Rationale: Tingling along the distribution of the
medial nerve indicates carpal tunnel syndrome. The
cause could be any of the following: inflammation of
the flexor retinaculum, anterior dislocation of the
lunate bone, arthritic changes, or tenosynovitis of the
flexor digitorum tendons.
55. Phalen’s Test
Procedure: Flex both wrist and approximate them
towards each other. Hold for 60 seconds.
Rationale: When both wrists are flexed, the flexor
retinaculum provides increased compression of the
medial nerve in the carpal tunnel. Tingling in the
distribution of the median nerve (thumb, index finger,
middle finger, and medial half of ring finger) indicates
carpal tunnel syndrome.
57. Reverse Phalen’s Test
Procedure: Instruct the patient to extend the affected
wrist and have him grip your hand.
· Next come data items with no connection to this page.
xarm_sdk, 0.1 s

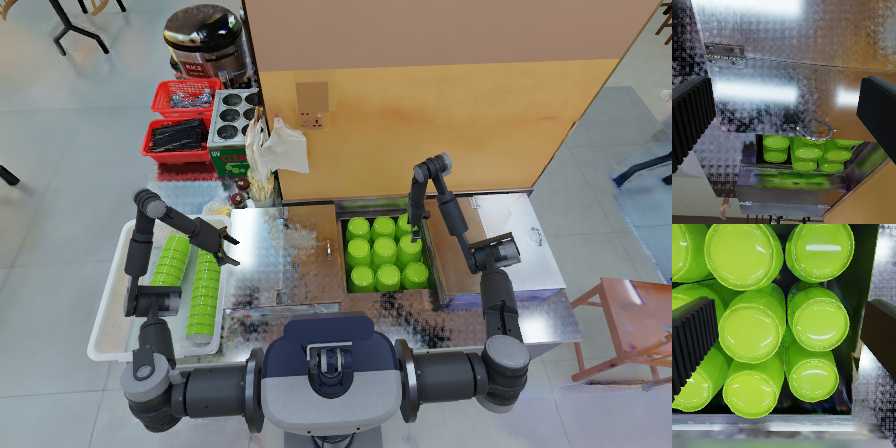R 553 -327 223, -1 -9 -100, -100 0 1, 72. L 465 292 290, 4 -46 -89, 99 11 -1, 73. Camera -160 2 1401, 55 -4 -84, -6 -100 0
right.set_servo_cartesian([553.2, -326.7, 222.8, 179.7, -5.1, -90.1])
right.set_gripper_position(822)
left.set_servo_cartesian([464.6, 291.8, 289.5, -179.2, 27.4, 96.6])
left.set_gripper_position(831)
With your
opposite thumb, press on the carpal tunnel.
Rationale: Extending the hand and providing pressure
over the carpal tunnel further constricts the tunnel.
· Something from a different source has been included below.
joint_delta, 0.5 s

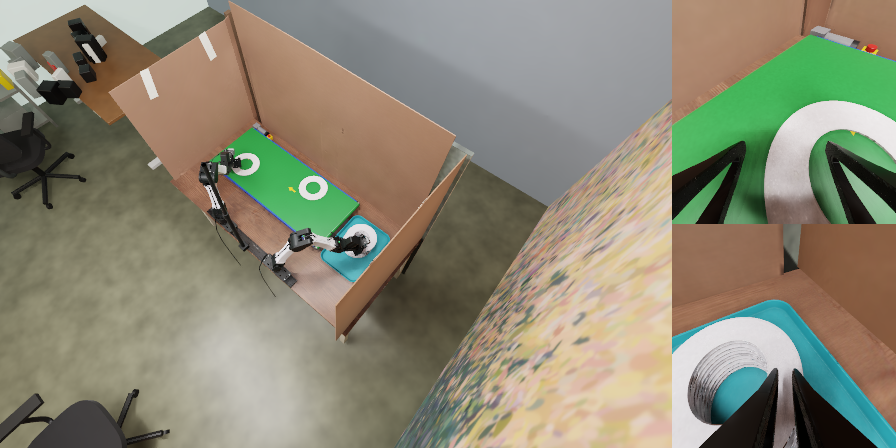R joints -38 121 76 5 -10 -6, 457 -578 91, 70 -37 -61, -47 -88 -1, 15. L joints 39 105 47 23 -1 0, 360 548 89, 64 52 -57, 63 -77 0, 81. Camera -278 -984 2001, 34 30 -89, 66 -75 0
Tingling may indicate compression of the medial
nerve.
59. Ulnar Tunnel Syndrome
The ulnar nerve travels through the tunnel of Guyon
and innervates the muscles of the little and ring
fingers.
Ulnar nerve syndrome is a compression neuropathy of
the ulnar nerve.
61. Ulnar Tunnel Syndrome
Clinical Signs and Symptoms
Pain over the little and ring finger
Weakness of grip
Difficulty with finger spreading
Claw hand
62. Ulnar Tunnel Triad
Procedure: Inspect and palpate the patient’s wrist,
looking for tenderness over the ulnar tunnel, clawing
of the ring finger, and hypothenar wasting.
Rationale: All of these signs are indicative of ulnar
nerve compression possibly in the tunnel of Guyon.
64. Stenosing Tenosynovitis
Stenosing tenosynovitis in the wrist affects the tendon
and sheath of the abductor pollicis longus and
extensor pollicis brevis.
It is also termed de Quervain’s or Hoffman’s disease.
Swelling of the tendons and thickening of the sheaths
that they pass through is due to an overuse condition
of the wrist and thumb.
65. Stenosing Tenosynovitis
Clinical Signs and Symptoms
Painful wrist and thumb during movement
Swelling over the radial styloid
Tendons and sheath tender to palpation
67. Finkelstein’s Test
Procedure: Instruct the patient to make a fist with the
thumb across the palmar surface of the hand and to
stress the wrist medially.
Rationale: Making a fist and stressing it medially will
stress the abductor pollicis longus and extensor
pollicis brevis tendons. Pain in the distal styloid
process of the radius indicates stenosing tenosynovitis
of the tendons (de Quervain’s disease).